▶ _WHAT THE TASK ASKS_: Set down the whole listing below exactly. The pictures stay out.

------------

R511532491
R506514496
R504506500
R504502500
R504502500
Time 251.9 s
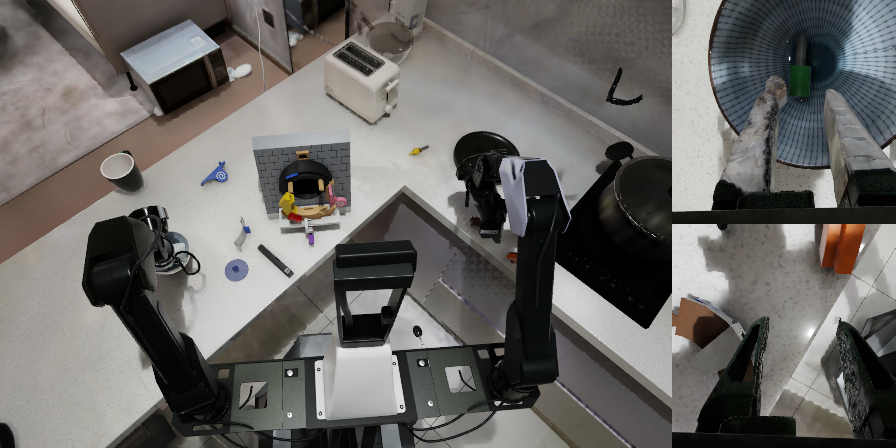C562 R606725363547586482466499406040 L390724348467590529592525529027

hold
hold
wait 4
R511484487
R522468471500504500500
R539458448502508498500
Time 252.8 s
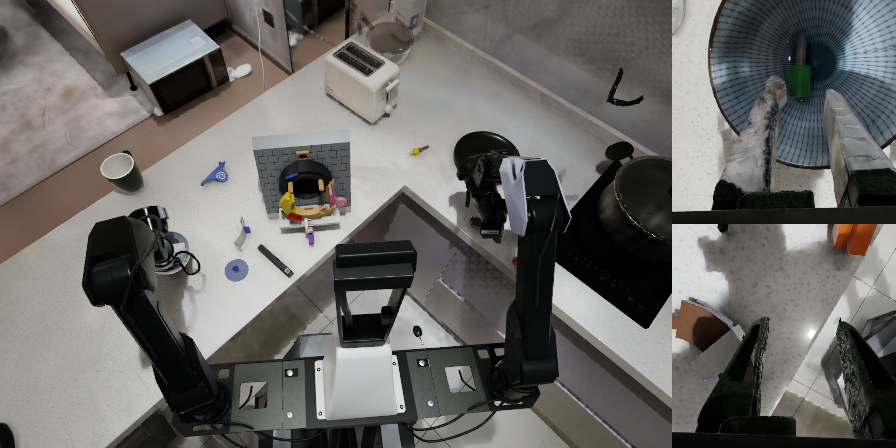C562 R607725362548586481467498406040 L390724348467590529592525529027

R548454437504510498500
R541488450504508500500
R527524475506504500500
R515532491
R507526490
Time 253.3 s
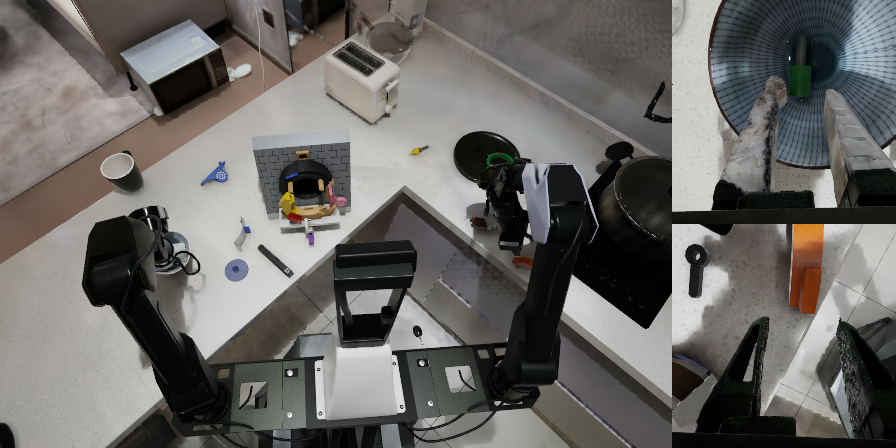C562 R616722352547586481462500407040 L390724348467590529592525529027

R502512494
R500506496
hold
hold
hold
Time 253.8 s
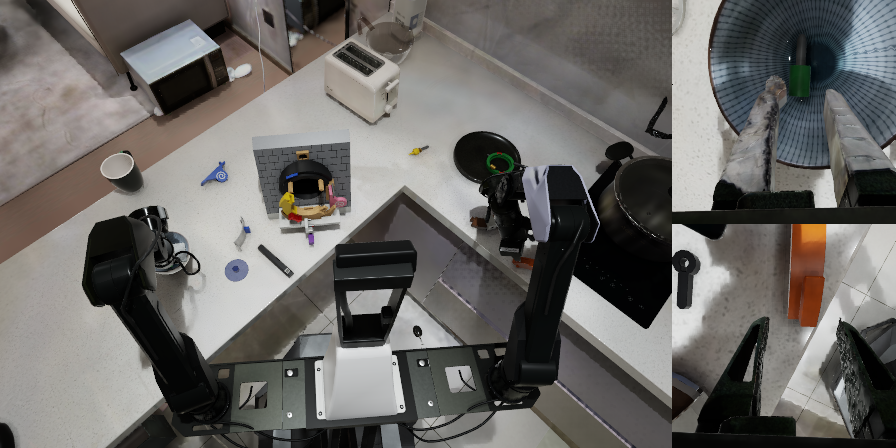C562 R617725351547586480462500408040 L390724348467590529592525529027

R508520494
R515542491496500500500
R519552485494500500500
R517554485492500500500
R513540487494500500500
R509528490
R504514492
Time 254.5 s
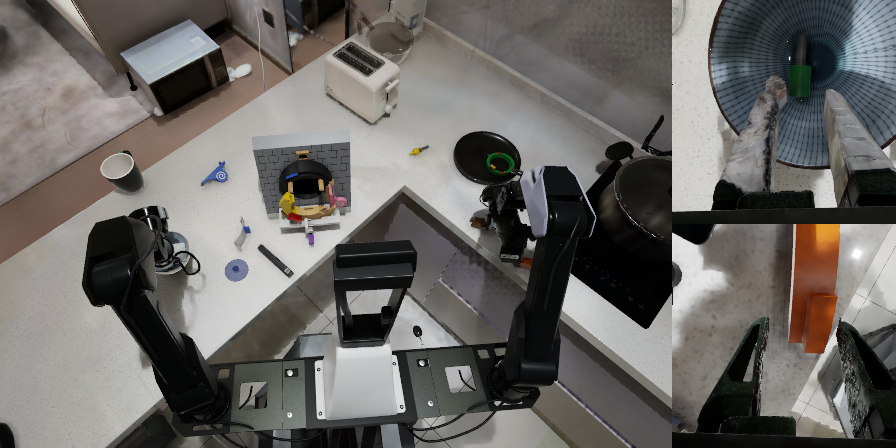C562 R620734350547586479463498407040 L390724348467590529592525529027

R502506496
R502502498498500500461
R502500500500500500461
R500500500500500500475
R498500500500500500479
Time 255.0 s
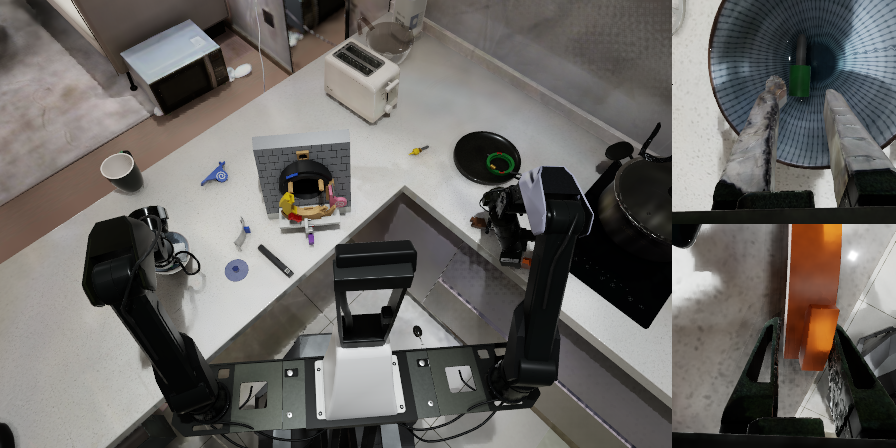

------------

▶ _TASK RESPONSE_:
R511532491
R506514496
R504506500
R504502500
R504502500
Time 251.9 s
C562 R606725363547586482466499406040 L390724348467590529592525529027

hold
hold
wait 4
R511484487
R522468471500504500500
R539458448502508498500
Time 252.8 s
C562 R607725362548586481467498406040 L390724348467590529592525529027

R548454437504510498500
R541488450504508500500
R527524475506504500500
R515532491
R507526490
Time 253.3 s
C562 R616722352547586481462500407040 L390724348467590529592525529027

R502512494
R500506496
hold
hold
hold
Time 253.8 s
C562 R617725351547586480462500408040 L390724348467590529592525529027

R508520494
R515542491496500500500
R519552485494500500500
R517554485492500500500
R513540487494500500500
R509528490
R504514492
Time 254.5 s
C562 R620734350547586479463498407040 L390724348467590529592525529027

R502506496
R502502498498500500461
R502500500500500500461
R500500500500500500475
R498500500500500500479
Time 255.0 s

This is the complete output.